長いお留守の間、アメリカの大神様の上に思いを馳せ、、出来ないながらも必死にお留守を守り、一本立ちの行に励んできた同志は、貸し切り列車で大挙横浜に赴き、大神様を埠頭にお迎えし、また他の者は田布施駅頭をうずめつくしてお迎え申し上げたのであった。

思えば2ヵ年間の長期に渡るご巡教の旅であった。その間、大神様には一日の休日もなく、しかも旅から旅の空で、荒れ果てた人の心の開墾をされ、立派に芽が出て育つのを見届けられ、かって史上にもない大成果を挙げられ、神教が世界の宗教として、神の国建設が大神様ご在世中より世界的規模においてなされることを実証されたのである。

大神様は「わしはこの度の行で思い残すことは一つもない。こうすればよかった。ああすればよかった。もっとやっとけばよかったというようなことは一つもない。その日その日を全力を上げて悔いない行をしてきた」とご帰場後にもらされたように、心身を打ち込んでの御行であったことをよくわからしていただける。

お帰りの翌日より、連日本部道場はお土産話をお聞きしようとする同志で、超満員の盛況で、そしてその状態は一月、二月、三月と続き、何時終わるとも知れなかった。大神様はそのお参りに来る同志に旅のお疲れに休養を取られることなく、ひきつずき朝昼晩、御説法を続けられるのであった。「本部はわしの休み場」と仰せられるにも拘らず、お休み場どころか、朝から晩まで平常の日は勿論、2と6のお休みの日もお忙しく過ごされのだった。

このようなお忙しい日がひきつずき、お帰りの後一年、二年と経過した紀元12年の9月であった。大神様は東京・埼玉方面にご出張の時である。
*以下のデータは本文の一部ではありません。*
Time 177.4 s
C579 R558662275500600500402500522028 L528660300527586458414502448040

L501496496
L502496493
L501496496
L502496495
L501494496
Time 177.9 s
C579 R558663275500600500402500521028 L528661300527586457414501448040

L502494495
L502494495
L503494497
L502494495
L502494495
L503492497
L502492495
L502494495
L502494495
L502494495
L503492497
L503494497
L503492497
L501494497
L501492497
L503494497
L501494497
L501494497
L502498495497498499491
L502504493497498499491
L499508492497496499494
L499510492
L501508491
その日までおそらく「疲れた」と仰せになったことのない大神様が心身ともに疲れ果てられたことを、朝床に身を横たえられたまま東京地方支部長の渡辺支部長に訴えられたのであった。

このことは渡辺を通じ、本部の者に、そして全同志に伝えられた。それは同志の驚きと悲しみと反省の大波となって同志から同志に伝わって行った。それまでの大神様のご肉体上の変化に全然気づかなかった同志ではなかった。例えばアメリカよりご帰国になった時からそのみ声の変化、また御説法中、何回となく水を飲まれることなどである。
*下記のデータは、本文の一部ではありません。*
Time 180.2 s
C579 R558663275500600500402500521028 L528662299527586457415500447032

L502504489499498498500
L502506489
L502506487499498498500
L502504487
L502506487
しかし何時の間にか神恩になれきった同志は、大神様のご肉体に思いをいたすことさえ忘れておった。まさに忘恩の徒となりはてておったのである。それまでは「肚の神は日に2時間も話せば良いというておる」という神言を幾度かお聞きしながら、それを聞き流し、如何にしたら大神様にお休み願えるかということも考えず、日に、4,5時間もの御説法を平気でお聞きしていた同志であった、そして骨身を削っての大神様の御行であることに気付かなかったのである。

しかるに今度の東京での「わしは疲れた」と涙と共にうったえられたことは、このような眠りこけた同志の魂を根底から揺さぶり起こすのに十分であった。如何に大神様を酷使申し上げてきた私達同志であったろうか。何時の間にか利己神行に堕落し、大神様を物問い神様にしては、道場での御説法のあとまで、大神様に自分の利己のためにまといつき、お帰りを引き止めてきたという深刻な反省懺悔が痛烈に同志の中に起こってきた。「一人歩きの行」ーーこんどこそやらしていただき、大神様が一時でもお休み下さるようにと誓い、しかも、この誓いは一人歩きの行に徹することにおいてのみ果たされるものであることを知ったのである。このことにより「一人歩きの行」という言葉が同志の合言葉となった。